The first maketh men invade for gain; the
second, for safety; and the third, for reputation.
The first use violence, to make themselves masters
of other men's persons, wives, children, and
cattle; the second, to defend them; the third, for
trifles, as a word, a smile, a different opinion,
and any other sign of undervalue, either direct in
their persons or by reflection in their kindred,
their friends, their nation, their profession, or
their name.
Hereby it is manifest that during the time men
live without a common power to keep them all in
awe, they are in that condition which is called
war; and such a war as is of every
man against every man. For war consisteth
not in battle only, or the act of fighting, but in
a tract of time, wherein the will to contend by
battle is sufficiently known: and therefore the
notion of time is to be considered in the nature of
war, as it is in the nature of weather. For
as the nature of foul weather lieth not in a shower
or two of rain, but in an inclination thereto of
many days together: so the nature of war
consisteth not in actual fighting, but in the known
disposition thereto during all the time there is no
assurance to the contrary. All other time is
peace.
Whatsoever therefore is consequent to a time of
war, where every man is enemy to every man,
the same consequent to the time wherein men live
without other security than what their own strength
and their own invention shall furnish them withal.
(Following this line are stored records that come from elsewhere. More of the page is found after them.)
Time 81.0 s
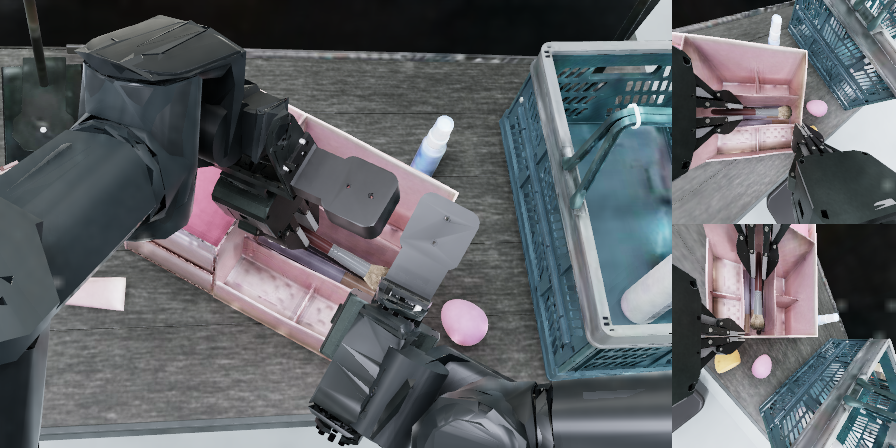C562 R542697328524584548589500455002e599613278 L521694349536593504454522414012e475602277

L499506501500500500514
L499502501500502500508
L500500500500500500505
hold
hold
In such condition there is no place for industry,
because the fruit thereof is uncertain: and
consequently no culture of the earth; no
navigation, nor use of the commodities that may be
imported by sea; no commodious building; no
instruments of moving and removing such things as
require much force; no knowledge of the face of the
earth; no account of time; no arts; no letters; no
society; and which is worst of all, continual fear,
and danger of violent death; and the life of man,
solitary, poor, nasty, brutish, and short.
It may seem strange to some man that has not
well weighed these things that Nature should thus
dissociate and render men apt to invade and destroy
one another: and he may therefore, not trusting to
this inference, made from the passions, desire
perhaps to have the same confirmed by experience.
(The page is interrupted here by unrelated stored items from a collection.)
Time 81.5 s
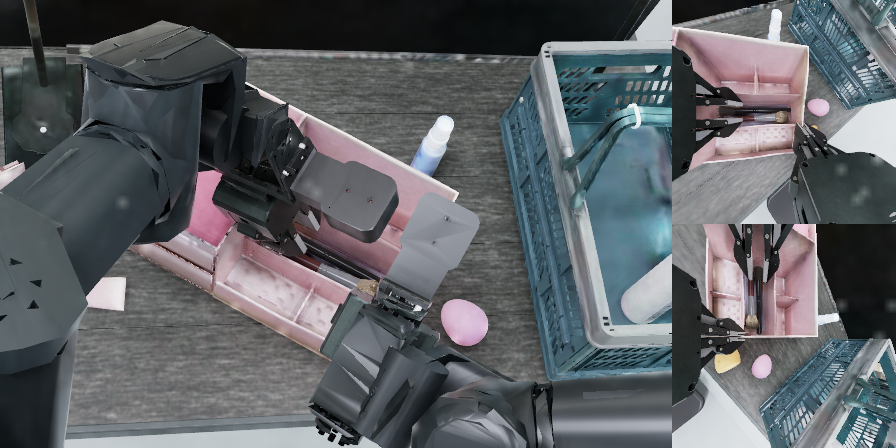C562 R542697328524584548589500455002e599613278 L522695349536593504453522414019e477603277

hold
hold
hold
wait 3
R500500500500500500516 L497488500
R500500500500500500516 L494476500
Let him therefore consider with himself: when
taking a journey, he arms himself and seeks to go
well accompanied; when going to sleep, he locks his
doors; when even in his house he locks his chests;
and this when he knows there be laws and public
officers, armed, to revenge all injuries shall be
done him; what opinion he has of his fellow
subjects, when he rides armed; of his fellow
citizens, when he locks his doors; and of his
children, and servants, when he locks his chests.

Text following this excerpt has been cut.